Entro il 2050 si spera di azzerare le emissioni nette di carbonio. Appunto, si spera. Anche se ci sono ancora davanti più di due decenni per sviluppare le fonti rinnovabili, la priorità rimane alta, e così la ricerca di soluzioni che possano ampliare l’applicabilità delle tecnologie green. Come Power to X, che potrebbe giocare un ruolo cruciale sia per l’eolico che per il solare. Vediamo però cos’è, e come funziona.
Power-to-X: cos’è e come funziona
Come riporta l’ultimo approfondimento dell’ANSA, il termine Power to X (PtX) si riferisce alla trasformazione di energia rinnovabile, come quella solare o eolica, in diverse forme di energia o materiali, come idrogeno, carburanti sintetici, ammoniaca e metanolo (da qui la X, appunto i vari prodotti finali).
Il suo funzionamento è anche abbastanza semplice. Il PtX utilizza l’elettricità per attivare reazioni chimiche che producono composti ad alto contenuto energetico (ad esempio l’elettrolisi dell’acqua per ottenere idrogeno), in modo da mitigare l’intermittenza delle fonti rinnovabili come l’eolico e il solare e immagazzinare l’energia in eccesso per renderla disponibile quando necessario.
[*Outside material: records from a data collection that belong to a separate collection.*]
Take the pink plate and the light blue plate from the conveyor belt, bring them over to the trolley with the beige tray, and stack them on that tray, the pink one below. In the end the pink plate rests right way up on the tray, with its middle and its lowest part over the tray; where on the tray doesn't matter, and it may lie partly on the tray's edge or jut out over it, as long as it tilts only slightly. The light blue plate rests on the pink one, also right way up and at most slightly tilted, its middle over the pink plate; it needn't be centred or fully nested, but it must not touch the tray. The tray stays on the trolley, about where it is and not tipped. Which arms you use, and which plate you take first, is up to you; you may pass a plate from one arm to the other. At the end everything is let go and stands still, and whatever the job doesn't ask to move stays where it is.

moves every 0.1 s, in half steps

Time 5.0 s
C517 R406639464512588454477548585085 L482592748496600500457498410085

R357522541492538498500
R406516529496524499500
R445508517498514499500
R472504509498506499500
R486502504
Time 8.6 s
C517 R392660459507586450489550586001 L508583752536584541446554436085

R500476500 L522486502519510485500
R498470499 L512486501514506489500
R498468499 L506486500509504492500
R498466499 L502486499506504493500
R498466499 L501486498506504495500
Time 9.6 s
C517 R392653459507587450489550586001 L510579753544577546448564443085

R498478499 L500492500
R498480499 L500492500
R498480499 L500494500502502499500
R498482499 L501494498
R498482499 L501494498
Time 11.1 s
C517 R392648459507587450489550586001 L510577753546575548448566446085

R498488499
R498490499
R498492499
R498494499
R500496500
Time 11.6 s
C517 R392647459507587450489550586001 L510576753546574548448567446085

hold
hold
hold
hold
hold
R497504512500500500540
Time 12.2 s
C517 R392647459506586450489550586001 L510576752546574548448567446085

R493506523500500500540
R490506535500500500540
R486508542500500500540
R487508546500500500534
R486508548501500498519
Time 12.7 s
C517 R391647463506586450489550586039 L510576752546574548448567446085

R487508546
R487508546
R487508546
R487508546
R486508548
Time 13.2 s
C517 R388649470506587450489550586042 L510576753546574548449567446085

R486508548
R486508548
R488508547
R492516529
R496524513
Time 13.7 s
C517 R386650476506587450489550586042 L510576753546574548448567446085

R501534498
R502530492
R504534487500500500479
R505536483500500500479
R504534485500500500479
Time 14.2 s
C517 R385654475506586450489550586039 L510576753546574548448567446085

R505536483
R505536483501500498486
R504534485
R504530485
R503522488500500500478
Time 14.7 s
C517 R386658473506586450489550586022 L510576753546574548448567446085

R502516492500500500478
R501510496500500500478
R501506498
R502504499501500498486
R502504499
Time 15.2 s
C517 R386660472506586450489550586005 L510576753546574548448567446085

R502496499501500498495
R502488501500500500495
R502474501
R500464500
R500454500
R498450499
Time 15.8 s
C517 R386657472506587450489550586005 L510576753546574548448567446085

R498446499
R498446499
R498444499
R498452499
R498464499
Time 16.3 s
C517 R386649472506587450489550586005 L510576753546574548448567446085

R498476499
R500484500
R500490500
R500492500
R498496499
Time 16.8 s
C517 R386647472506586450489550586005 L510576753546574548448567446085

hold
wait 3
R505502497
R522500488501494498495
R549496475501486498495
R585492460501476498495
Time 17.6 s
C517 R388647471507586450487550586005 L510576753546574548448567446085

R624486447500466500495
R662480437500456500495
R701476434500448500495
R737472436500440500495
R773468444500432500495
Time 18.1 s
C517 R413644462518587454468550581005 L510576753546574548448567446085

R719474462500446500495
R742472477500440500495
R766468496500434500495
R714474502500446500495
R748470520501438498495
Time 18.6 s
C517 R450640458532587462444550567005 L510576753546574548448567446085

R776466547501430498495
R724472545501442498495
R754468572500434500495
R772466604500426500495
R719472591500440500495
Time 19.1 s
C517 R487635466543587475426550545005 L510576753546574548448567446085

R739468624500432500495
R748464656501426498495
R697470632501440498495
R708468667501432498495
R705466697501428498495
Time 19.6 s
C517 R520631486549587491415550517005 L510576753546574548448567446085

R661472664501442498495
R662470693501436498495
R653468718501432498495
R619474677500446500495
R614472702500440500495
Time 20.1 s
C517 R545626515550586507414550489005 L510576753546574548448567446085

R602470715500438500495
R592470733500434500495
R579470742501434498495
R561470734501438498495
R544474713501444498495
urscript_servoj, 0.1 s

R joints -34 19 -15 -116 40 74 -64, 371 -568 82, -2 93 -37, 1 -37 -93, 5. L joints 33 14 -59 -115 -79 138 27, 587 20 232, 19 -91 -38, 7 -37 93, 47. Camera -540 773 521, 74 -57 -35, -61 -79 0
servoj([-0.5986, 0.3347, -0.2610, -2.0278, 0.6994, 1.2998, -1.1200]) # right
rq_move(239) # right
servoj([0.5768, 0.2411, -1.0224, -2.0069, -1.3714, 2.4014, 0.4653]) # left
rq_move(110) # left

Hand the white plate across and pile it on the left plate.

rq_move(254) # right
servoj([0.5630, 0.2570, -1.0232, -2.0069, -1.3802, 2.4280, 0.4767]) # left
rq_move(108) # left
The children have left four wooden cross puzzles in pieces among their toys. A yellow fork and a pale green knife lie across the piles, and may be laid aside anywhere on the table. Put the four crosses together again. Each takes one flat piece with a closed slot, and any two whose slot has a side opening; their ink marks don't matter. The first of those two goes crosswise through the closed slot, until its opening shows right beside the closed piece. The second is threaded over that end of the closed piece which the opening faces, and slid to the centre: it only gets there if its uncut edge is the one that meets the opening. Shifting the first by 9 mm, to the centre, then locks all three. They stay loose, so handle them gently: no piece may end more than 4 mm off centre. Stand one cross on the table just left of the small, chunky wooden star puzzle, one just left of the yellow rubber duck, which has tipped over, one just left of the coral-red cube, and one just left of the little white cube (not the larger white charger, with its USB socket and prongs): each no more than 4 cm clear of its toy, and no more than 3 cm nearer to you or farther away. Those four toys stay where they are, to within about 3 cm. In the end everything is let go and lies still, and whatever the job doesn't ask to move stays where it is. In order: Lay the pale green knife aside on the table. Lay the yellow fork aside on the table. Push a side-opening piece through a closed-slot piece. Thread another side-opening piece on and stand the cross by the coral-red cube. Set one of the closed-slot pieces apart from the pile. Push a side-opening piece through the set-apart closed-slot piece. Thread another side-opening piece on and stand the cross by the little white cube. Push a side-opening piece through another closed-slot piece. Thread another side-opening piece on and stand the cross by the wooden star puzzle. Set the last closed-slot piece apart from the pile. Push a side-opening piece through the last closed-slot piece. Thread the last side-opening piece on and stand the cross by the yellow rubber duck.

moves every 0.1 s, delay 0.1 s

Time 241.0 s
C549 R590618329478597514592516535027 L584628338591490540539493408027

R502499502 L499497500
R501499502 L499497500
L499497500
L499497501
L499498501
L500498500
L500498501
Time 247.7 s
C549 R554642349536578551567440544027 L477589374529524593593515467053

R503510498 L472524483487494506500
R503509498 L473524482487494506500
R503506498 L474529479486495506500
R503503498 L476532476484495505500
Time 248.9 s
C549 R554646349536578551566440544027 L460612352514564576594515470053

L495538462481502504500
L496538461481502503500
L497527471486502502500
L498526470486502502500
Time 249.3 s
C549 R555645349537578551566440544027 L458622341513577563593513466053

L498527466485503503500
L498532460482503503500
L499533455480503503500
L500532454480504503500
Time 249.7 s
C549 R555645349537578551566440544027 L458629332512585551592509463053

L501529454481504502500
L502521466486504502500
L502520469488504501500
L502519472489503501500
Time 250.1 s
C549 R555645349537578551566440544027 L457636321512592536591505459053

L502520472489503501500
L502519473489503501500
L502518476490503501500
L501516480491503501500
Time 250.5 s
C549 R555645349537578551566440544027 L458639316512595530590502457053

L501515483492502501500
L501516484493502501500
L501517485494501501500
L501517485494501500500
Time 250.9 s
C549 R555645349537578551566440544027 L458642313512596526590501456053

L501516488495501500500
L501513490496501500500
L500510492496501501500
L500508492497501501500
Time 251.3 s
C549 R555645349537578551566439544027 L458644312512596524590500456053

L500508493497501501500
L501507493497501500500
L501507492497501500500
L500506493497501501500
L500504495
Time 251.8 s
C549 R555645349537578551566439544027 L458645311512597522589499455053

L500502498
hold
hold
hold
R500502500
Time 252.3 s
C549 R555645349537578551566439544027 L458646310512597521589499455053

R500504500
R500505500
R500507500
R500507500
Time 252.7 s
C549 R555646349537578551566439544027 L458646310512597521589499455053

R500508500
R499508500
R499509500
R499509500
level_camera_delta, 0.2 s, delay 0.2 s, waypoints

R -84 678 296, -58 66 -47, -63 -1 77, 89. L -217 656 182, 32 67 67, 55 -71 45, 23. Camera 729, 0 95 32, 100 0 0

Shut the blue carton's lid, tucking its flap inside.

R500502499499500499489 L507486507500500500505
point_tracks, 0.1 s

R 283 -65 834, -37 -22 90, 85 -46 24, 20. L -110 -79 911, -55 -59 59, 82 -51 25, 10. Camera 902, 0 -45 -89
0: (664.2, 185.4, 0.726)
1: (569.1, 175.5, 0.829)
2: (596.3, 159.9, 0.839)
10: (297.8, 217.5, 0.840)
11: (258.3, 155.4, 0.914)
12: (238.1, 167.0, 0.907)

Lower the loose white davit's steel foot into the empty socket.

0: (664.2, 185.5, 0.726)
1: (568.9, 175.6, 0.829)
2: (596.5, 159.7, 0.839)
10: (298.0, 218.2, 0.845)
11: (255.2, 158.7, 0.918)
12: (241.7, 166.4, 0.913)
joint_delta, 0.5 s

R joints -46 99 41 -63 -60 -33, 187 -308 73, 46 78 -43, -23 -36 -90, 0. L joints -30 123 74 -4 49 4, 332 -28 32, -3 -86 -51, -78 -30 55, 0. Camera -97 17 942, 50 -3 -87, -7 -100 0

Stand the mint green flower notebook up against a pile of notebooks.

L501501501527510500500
Inoltre, il PtX può estendersi a settori che attualmente dipendono dai combustibili fossili, offrendo una strada verso la decarbonizzazione che altre fonti rinnovabili non possono ancora garantire.
Le principali sfide
Nonostante il suo potenziale, il sistema Power to X deve affrontare diverse sfide. Come ad esempio i costi elevati, che, sebbene dal 2009 il costo livellato dell’energia per il solare e l’eolico è diminuito drasticamente, non si può dire lo stesso nella produzione di idrogeno a basse emissioni di carbonio e carburanti sintetici, che resta più costoso rispetto ai combustibili fossili tradizionali.
Servirebbero quindi degli investimenti nelle infrastrutture e nelle catene di approvvigionamento, ma non solo. Per realizzare il potenziale del PtX, sono necessari incentivi adeguati e quadri normativi chiari, in modo da aumentare la consapevolezza delle applicazioni reali del PtX nel settore delle energie rinnovabili.
In sintesi, sebbene il Power-to-X presenti sfide significative, il suo potenziale nel campo delle energie rinnovabili e nella decarbonizzazione è enorme. Con il giusto supporto normativo e investimenti, questa tecnologia potrebbe diventare fondamentale per raggiungere gli obiettivi climatici globali.